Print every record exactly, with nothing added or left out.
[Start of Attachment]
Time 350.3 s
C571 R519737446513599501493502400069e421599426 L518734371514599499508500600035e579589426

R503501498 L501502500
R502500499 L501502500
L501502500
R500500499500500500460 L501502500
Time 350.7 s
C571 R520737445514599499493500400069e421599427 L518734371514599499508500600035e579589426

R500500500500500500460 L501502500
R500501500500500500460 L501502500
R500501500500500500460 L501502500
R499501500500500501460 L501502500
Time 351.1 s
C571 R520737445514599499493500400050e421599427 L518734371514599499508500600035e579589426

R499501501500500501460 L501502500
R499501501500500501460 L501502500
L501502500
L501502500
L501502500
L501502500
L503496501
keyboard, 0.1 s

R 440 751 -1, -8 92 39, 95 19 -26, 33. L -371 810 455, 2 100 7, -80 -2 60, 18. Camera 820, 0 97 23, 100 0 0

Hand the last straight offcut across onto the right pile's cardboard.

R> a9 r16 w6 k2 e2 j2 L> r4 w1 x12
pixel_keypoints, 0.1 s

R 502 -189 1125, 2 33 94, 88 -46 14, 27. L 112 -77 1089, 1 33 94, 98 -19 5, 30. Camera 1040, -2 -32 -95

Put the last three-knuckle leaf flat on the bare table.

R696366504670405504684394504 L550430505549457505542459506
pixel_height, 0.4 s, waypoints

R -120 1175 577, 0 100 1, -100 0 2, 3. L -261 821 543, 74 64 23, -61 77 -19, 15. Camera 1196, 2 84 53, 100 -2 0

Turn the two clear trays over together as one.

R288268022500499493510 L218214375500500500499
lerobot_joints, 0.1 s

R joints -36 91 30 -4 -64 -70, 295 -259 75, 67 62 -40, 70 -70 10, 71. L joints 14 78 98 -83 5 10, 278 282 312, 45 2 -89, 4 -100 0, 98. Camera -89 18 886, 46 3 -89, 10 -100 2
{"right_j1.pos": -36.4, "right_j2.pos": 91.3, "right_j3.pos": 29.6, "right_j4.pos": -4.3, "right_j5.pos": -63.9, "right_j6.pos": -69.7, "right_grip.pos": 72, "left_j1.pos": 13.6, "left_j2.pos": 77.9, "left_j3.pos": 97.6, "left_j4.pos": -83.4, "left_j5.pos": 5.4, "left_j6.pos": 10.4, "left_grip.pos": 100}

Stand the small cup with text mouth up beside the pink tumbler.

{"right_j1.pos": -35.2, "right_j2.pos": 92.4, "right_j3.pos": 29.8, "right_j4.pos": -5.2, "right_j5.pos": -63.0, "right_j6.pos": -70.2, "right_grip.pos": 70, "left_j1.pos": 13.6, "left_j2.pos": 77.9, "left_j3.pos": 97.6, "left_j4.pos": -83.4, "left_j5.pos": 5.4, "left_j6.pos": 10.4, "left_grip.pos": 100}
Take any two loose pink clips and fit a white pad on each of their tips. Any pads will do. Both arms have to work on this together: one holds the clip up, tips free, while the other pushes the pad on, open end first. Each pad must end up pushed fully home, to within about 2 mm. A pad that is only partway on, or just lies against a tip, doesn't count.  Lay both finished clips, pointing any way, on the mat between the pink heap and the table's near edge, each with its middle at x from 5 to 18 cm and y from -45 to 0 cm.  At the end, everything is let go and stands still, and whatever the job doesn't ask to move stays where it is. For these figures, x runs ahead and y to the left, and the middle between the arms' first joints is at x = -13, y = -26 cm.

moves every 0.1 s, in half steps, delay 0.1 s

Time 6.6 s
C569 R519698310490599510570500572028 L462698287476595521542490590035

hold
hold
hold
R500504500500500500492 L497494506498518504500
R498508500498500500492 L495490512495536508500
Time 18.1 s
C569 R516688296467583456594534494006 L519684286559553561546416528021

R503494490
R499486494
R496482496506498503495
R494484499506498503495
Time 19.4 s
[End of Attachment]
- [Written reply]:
Time 350.3 s
C571 R519737446513599501493502400069e421599426 L518734371514599499508500600035e579589426

R503501498 L501502500
R502500499 L501502500
L501502500
R500500499500500500460 L501502500
Time 350.7 s
C571 R520737445514599499493500400069e421599427 L518734371514599499508500600035e579589426

R500500500500500500460 L501502500
R500501500500500500460 L501502500
R500501500500500500460 L501502500
R499501500500500501460 L501502500
Time 351.1 s
C571 R520737445514599499493500400050e421599427 L518734371514599499508500600035e579589426

R499501501500500501460 L501502500
R499501501500500501460 L501502500
L501502500
L501502500
L501502500
L501502500
L503496501
keyboard, 0.1 s

R 440 751 -1, -8 92 39, 95 19 -26, 33. L -371 810 455, 2 100 7, -80 -2 60, 18. Camera 820, 0 97 23, 100 0 0

Hand the last straight offcut across onto the right pile's cardboard.

R> a9 r16 w6 k2 e2 j2 L> r4 w1 x12
pixel_keypoints, 0.1 s

R 502 -189 1125, 2 33 94, 88 -46 14, 27. L 112 -77 1089, 1 33 94, 98 -19 5, 30. Camera 1040, -2 -32 -95

Put the last three-knuckle leaf flat on the bare table.

R696366504670405504684394504 L550430505549457505542459506
pixel_height, 0.4 s, waypoints

R -120 1175 577, 0 100 1, -100 0 2, 3. L -261 821 543, 74 64 23, -61 77 -19, 15. Camera 1196, 2 84 53, 100 -2 0

Turn the two clear trays over together as one.

R288268022500499493510 L218214375500500500499
lerobot_joints, 0.1 s

R joints -36 91 30 -4 -64 -70, 295 -259 75, 67 62 -40, 70 -70 10, 71. L joints 14 78 98 -83 5 10, 278 282 312, 45 2 -89, 4 -100 0, 98. Camera -89 18 886, 46 3 -89, 10 -100 2
{"right_j1.pos": -36.4, "right_j2.pos": 91.3, "right_j3.pos": 29.6, "right_j4.pos": -4.3, "right_j5.pos": -63.9, "right_j6.pos": -69.7, "right_grip.pos": 72, "left_j1.pos": 13.6, "left_j2.pos": 77.9, "left_j3.pos": 97.6, "left_j4.pos": -83.4, "left_j5.pos": 5.4, "left_j6.pos": 10.4, "left_grip.pos": 100}

Stand the small cup with text mouth up beside the pink tumbler.

{"right_j1.pos": -35.2, "right_j2.pos": 92.4, "right_j3.pos": 29.8, "right_j4.pos": -5.2, "right_j5.pos": -63.0, "right_j6.pos": -70.2, "right_grip.pos": 70, "left_j1.pos": 13.6, "left_j2.pos": 77.9, "left_j3.pos": 97.6, "left_j4.pos": -83.4, "left_j5.pos": 5.4, "left_j6.pos": 10.4, "left_grip.pos": 100}
Take any two loose pink clips and fit a white pad on each of their tips. Any pads will do. Both arms have to work on this together: one holds the clip up, tips free, while the other pushes the pad on, open end first. Each pad must end up pushed fully home, to within about 2 mm. A pad that is only partway on, or just lies against a tip, doesn't count.  Lay both finished clips, pointing any way, on the mat between the pink heap and the table's near edge, each with its middle at x from 5 to 18 cm and y from -45 to 0 cm.  At the end, everything is let go and stands still, and whatever the job doesn't ask to move stays where it is. For these figures, x runs ahead and y to the left, and the middle between the arms' first joints is at x = -13, y = -26 cm.

moves every 0.1 s, in half steps, delay 0.1 s

Time 6.6 s
C569 R519698310490599510570500572028 L462698287476595521542490590035

hold
hold
hold
R500504500500500500492 L497494506498518504500
R498508500498500500492 L495490512495536508500
Time 18.1 s
C569 R516688296467583456594534494006 L519684286559553561546416528021

R503494490
R499486494
R496482496506498503495
R494484499506498503495
Time 19.4 s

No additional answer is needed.